Aug 27, 2012
Medical Student
I'm a Cardio intern, I completed med school in June. Though I still want to be involved in science, I've decided clin practice isn't for me. My plan is to do a Master's program in Biomedical engineering. After being rejected from a program bcus of my non-engineering background, I did some research, & it seems it's not the easiest pathway to follow. My questions are:

1. Which universities are more likely to accept a MD graduate for their Master's Bme program?

2. What other Master's programs can I do that are accustomed to accepting Medical school graduates?

I have great passion to be a biomed engineer but I'll like to know my other options as well.
Mar 13, 2013
I think some schools have engineering grad programs for those without an engineering background (U of Chicago if I remember correctly), so you could check those out.

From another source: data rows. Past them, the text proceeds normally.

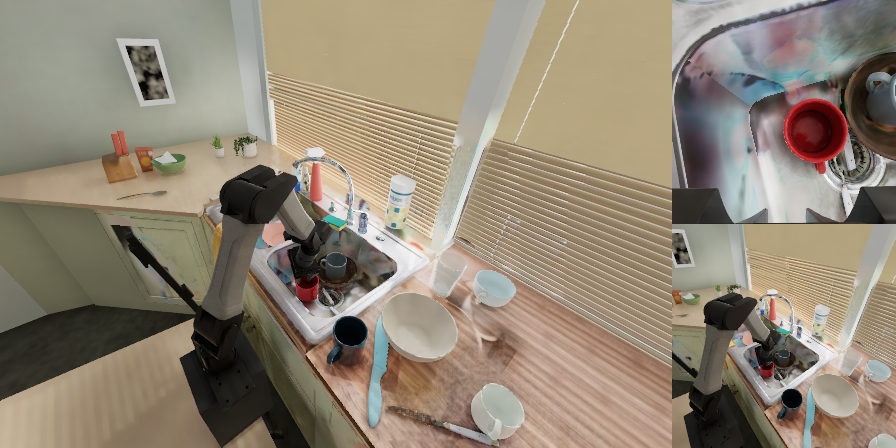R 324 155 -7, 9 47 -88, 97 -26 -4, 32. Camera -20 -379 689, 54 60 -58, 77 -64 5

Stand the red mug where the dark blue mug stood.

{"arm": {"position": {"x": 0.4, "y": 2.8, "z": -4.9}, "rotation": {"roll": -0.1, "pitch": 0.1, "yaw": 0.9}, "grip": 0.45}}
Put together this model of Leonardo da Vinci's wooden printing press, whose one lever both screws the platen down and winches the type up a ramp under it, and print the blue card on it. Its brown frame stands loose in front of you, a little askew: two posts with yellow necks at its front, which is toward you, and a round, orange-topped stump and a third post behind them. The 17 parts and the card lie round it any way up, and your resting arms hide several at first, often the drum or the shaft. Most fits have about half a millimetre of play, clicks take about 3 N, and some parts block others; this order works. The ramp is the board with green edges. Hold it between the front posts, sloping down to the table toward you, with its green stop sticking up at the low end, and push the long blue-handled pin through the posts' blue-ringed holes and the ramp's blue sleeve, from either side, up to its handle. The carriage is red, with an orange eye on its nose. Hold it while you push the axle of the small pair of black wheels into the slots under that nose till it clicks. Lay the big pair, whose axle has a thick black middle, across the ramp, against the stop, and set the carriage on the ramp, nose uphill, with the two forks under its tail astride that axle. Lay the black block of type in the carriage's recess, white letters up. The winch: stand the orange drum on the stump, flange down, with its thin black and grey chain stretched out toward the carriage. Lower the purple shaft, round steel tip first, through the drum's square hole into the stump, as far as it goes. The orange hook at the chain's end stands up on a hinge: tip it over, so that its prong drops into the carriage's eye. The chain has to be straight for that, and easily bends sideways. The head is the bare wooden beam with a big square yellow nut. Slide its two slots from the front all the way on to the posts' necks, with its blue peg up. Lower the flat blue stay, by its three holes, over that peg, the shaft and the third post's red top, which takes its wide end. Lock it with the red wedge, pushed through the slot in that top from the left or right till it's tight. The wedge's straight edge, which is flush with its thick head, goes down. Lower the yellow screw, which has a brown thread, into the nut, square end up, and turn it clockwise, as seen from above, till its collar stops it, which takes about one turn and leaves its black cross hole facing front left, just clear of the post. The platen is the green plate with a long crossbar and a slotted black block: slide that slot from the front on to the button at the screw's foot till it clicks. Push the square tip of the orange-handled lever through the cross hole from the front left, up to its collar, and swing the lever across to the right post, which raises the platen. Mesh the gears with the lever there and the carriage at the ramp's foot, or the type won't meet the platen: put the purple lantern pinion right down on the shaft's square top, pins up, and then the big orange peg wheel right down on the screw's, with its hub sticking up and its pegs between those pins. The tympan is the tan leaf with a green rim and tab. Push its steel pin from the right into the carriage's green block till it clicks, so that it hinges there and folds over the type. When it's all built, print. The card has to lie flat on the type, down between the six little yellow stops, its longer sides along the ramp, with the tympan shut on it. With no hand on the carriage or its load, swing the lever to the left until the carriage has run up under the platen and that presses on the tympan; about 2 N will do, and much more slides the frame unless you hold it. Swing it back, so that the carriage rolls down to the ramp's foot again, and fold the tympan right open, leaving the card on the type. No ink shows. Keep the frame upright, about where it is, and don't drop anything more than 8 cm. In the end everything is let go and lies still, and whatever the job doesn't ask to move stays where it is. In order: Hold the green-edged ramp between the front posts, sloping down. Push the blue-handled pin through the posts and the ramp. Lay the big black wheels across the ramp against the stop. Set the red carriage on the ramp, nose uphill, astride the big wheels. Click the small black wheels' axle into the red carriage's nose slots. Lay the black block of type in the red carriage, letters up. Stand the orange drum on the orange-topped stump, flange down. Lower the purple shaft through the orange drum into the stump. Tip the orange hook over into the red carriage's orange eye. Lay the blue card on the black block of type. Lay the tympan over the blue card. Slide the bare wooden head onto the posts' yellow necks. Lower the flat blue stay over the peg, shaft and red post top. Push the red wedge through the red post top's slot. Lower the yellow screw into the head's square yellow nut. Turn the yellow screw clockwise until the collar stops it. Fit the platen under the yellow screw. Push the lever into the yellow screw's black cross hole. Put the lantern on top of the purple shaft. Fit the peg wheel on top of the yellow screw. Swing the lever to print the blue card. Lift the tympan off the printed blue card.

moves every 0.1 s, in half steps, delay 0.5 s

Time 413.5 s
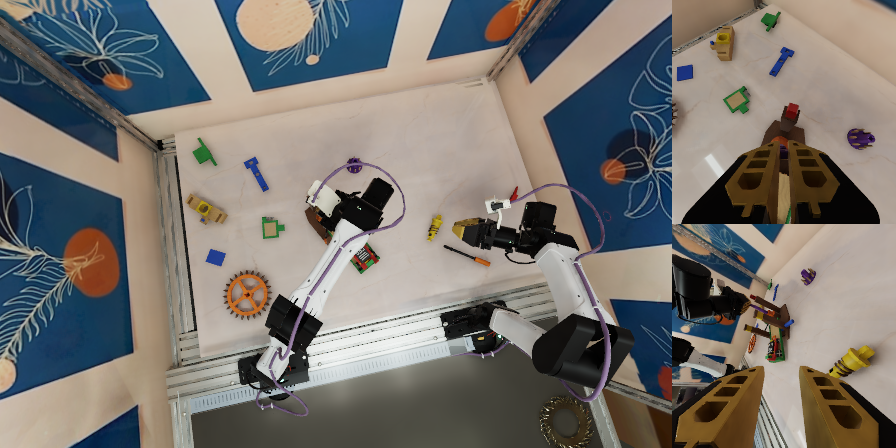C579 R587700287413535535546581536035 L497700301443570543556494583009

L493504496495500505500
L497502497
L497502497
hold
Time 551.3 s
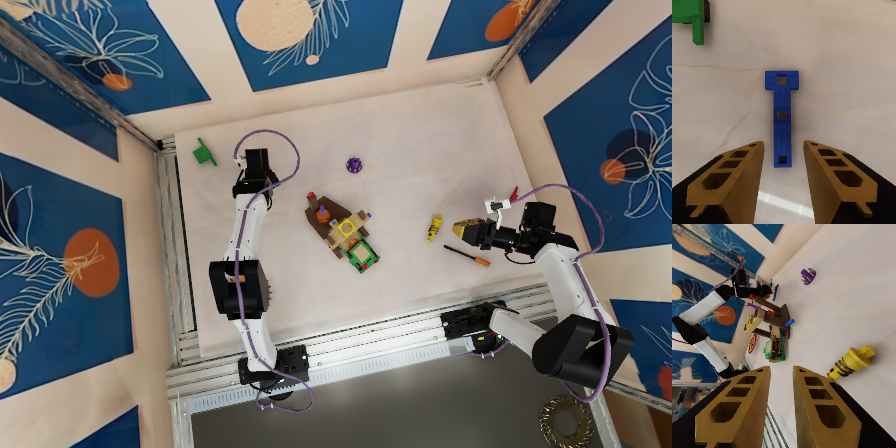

But, speaking as someone who graduated with a BME degree, good luck getting into any engineering grad program without an engineering background regardless of med school experience. BME grad programs aren't for learning about biomedical engineering. It's for building upon your already-existing BME knowledge in order to specialize in a field, so I'd be surprised if there are reputable BME programs that accept those without an engineering or heavy-quantitative background.

You could always get a masters in public policy or healthcare administration. You're in the right forum for questions about that.
Oct 10, 2012
The first paragraph sounds similar to what I wanted my path to be except for the part that you have gotten your MD. I was planning on going to med school, got a couple interview invites and realized medicine wasn't really for me. I then thought about biomedical engineering masters programs, but then found out that even with a Physiology degree it would be very hard to get accepted into a Master's of Biomedical Engineering.
That is why after researching Master's programs I was told by some people that you would almost have a better chance at completing a biomedical engineering BACHELOR'S degree at your undergraduate university by going back than to wait a year or two in the application process and probably having to take a couple extra intro to engineering and Calc 3 to 4 courses over time.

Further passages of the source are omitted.